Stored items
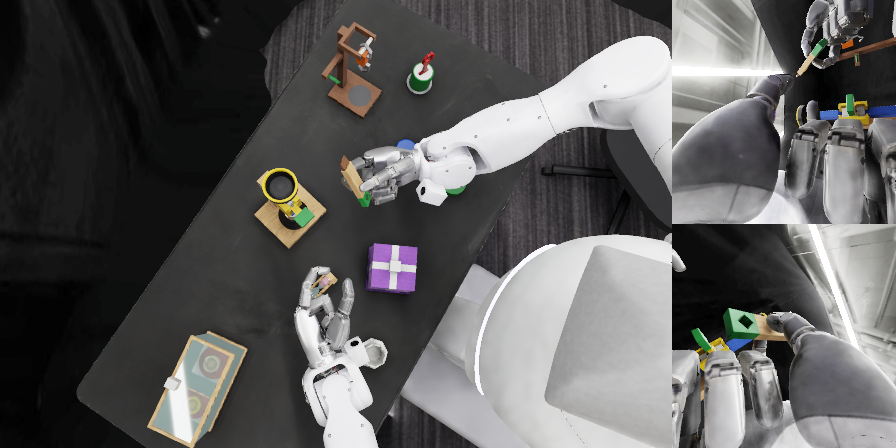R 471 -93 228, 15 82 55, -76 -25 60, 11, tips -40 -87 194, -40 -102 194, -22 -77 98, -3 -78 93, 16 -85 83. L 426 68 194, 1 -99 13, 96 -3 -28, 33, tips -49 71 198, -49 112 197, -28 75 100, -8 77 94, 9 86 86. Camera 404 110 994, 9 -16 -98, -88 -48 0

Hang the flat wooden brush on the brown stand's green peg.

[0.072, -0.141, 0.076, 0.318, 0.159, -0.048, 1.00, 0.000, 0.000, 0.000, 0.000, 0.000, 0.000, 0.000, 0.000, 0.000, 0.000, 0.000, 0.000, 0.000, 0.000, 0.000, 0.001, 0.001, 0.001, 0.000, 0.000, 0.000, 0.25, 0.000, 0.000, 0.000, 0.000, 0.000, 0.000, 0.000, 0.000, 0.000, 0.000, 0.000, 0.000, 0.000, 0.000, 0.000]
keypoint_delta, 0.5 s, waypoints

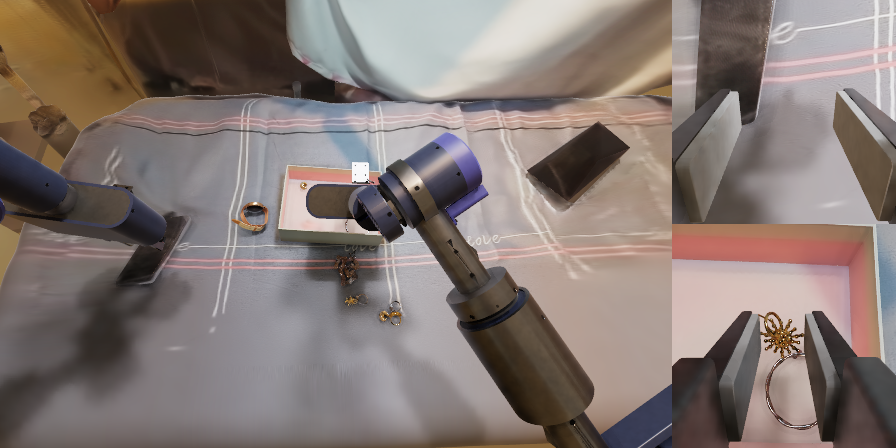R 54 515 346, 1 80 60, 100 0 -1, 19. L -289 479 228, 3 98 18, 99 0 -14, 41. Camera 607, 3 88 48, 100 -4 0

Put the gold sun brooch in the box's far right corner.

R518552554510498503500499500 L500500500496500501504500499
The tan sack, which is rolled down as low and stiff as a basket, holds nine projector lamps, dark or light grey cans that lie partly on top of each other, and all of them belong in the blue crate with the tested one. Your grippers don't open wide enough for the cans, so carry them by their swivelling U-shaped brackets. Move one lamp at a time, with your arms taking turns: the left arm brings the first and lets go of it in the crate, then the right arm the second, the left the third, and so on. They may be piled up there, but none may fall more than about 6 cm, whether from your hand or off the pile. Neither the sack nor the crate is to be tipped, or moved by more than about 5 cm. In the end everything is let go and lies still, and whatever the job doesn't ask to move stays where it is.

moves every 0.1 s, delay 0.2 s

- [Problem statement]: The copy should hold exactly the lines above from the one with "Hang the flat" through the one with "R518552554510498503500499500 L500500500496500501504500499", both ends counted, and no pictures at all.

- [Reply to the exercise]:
Hang the flat wooden brush on the brown stand's green peg.

[0.072, -0.141, 0.076, 0.318, 0.159, -0.048, 1.00, 0.000, 0.000, 0.000, 0.000, 0.000, 0.000, 0.000, 0.000, 0.000, 0.000, 0.000, 0.000, 0.000, 0.000, 0.000, 0.001, 0.001, 0.001, 0.000, 0.000, 0.000, 0.25, 0.000, 0.000, 0.000, 0.000, 0.000, 0.000, 0.000, 0.000, 0.000, 0.000, 0.000, 0.000, 0.000, 0.000, 0.000]
keypoint_delta, 0.5 s, waypoints

R 54 515 346, 1 80 60, 100 0 -1, 19. L -289 479 228, 3 98 18, 99 0 -14, 41. Camera 607, 3 88 48, 100 -4 0

Put the gold sun brooch in the box's far right corner.

R518552554510498503500499500 L500500500496500501504500499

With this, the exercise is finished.